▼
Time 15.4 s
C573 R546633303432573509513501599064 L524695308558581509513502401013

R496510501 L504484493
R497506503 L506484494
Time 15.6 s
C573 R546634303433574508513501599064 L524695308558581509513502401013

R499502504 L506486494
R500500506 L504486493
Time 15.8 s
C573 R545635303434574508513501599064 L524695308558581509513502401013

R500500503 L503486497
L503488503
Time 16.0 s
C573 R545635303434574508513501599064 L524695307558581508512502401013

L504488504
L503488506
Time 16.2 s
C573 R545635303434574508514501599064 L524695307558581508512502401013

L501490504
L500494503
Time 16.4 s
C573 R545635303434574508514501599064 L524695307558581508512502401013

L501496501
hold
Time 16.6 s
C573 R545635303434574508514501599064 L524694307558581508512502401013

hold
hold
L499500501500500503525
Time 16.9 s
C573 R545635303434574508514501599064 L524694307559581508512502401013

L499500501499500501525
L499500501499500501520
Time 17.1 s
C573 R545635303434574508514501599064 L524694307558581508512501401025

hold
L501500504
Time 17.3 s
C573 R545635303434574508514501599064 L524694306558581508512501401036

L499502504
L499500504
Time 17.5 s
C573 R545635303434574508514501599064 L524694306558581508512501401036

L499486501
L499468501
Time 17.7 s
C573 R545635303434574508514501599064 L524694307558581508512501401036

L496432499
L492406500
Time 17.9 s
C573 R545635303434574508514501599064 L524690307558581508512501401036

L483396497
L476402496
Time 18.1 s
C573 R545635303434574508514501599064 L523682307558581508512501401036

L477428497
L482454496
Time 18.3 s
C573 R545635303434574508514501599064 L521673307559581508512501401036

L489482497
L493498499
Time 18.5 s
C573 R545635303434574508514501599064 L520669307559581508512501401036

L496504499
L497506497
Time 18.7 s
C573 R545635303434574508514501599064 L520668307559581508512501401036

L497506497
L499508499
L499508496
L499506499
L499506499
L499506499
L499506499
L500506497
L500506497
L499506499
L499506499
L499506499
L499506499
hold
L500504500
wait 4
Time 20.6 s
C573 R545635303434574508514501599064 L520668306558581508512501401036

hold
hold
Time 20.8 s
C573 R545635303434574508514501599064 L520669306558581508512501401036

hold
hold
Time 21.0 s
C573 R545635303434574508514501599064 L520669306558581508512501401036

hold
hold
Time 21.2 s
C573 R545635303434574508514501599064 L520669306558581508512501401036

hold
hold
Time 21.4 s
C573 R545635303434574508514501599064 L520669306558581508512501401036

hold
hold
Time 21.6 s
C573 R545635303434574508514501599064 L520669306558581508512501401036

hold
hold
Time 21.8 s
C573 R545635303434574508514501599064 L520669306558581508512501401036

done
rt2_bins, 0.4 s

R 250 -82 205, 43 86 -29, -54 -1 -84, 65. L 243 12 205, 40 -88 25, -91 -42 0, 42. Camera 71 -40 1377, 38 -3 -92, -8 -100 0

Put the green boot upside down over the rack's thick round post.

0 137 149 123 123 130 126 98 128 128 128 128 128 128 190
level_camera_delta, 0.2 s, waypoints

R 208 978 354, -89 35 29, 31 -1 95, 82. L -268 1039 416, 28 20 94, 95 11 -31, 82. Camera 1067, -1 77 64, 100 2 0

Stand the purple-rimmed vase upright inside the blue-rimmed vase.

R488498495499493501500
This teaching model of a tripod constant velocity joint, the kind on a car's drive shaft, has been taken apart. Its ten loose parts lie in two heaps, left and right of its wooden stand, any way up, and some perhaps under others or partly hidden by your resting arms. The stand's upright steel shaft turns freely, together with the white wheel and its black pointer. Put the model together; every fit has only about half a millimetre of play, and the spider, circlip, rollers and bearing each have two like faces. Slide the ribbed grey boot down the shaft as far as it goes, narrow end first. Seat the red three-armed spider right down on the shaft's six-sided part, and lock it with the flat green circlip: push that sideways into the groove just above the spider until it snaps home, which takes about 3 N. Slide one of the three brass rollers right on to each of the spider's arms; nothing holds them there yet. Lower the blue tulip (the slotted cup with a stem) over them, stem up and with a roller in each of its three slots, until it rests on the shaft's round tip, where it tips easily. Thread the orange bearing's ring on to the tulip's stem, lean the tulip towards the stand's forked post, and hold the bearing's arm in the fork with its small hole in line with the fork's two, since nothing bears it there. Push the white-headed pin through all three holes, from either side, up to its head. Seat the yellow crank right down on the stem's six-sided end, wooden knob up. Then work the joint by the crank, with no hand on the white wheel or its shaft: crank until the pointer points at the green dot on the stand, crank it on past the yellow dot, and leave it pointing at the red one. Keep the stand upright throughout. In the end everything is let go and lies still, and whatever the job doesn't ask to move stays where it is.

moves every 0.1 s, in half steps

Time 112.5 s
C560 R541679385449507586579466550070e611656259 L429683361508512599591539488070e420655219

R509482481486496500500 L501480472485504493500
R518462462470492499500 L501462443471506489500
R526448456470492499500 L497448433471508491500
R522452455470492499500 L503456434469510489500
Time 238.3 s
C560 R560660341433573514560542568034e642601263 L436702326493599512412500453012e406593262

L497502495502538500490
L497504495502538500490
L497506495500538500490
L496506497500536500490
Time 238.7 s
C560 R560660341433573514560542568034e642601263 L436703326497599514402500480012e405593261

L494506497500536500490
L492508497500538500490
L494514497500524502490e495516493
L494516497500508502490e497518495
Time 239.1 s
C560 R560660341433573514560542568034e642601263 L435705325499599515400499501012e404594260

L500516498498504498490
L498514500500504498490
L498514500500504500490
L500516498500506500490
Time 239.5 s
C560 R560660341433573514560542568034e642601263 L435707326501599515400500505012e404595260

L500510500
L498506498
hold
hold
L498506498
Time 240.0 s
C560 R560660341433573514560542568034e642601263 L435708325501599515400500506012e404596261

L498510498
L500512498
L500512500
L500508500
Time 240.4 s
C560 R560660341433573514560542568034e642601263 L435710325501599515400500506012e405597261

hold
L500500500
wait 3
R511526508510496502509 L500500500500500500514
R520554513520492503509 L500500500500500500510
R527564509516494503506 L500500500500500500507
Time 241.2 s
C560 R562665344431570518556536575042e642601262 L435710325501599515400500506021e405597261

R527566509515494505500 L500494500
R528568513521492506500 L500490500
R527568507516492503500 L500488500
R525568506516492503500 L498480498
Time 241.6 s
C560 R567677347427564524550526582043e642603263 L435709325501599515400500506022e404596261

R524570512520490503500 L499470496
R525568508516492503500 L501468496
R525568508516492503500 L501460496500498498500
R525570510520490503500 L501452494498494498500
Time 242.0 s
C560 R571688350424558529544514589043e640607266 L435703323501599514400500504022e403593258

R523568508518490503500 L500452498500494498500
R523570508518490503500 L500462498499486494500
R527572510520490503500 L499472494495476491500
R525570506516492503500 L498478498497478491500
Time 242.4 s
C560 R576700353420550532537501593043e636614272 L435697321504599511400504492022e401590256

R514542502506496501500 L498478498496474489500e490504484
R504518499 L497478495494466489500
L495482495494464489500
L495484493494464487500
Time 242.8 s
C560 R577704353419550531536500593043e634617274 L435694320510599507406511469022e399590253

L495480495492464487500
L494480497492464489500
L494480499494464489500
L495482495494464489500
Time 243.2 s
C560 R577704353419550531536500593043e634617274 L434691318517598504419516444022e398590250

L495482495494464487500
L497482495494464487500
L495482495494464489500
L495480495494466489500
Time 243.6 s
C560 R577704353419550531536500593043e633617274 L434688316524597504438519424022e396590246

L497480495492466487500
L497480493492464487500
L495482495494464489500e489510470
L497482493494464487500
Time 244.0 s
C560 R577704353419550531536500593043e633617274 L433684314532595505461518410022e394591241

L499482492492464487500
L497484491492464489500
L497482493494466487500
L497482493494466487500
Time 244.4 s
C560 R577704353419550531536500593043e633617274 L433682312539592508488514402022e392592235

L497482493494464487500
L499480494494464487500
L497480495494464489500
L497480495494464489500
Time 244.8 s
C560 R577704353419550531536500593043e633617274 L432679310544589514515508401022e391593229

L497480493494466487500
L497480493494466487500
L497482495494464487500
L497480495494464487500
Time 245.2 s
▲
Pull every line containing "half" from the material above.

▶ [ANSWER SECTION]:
This teaching model of a tripod constant velocity joint, the kind on a car's drive shaft, has been taken apart. Its ten loose parts lie in two heaps, left and right of its wooden stand, any way up, and some perhaps under others or partly hidden by your resting arms. The stand's upright steel shaft turns freely, together with the white wheel and its black pointer. Put the model together; every fit has only about half a millimetre of play, and the spider, circlip, rollers and bearing each have two like faces. Slide the ribbed grey boot down the shaft as far as it goes, narrow end first. Seat the red three-armed spider right down on the shaft's six-sided part, and lock it with the flat green circlip: push that sideways into the groove just above the spider until it snaps home, which takes about 3 N. Slide one of the three brass rollers right on to each of the spider's arms; nothing holds them there yet. Lower the blue tulip (the slotted cup with a stem) over them, stem up and with a roller in each of its three slots, until it rests on the shaft's round tip, where it tips easily. Thread the orange bearing's ring on to the tulip's stem, lean the tulip towards the stand's forked post, and hold the bearing's arm in the fork with its small hole in line with the fork's two, since nothing bears it there. Push the white-headed pin through all three holes, from either side, up to its head. Seat the yellow crank right down on the stem's six-sided end, wooden knob up. Then work the joint by the crank, with no hand on the white wheel or its shaft: crank until the pointer points at the green dot on the stand, crank it on past the yellow dot, and leave it pointing at the red one. Keep the stand upright throughout. In the end everything is let go and lies still, and whatever the job doesn't ask to move stays where it is.
moves every 0.1 s, in half steps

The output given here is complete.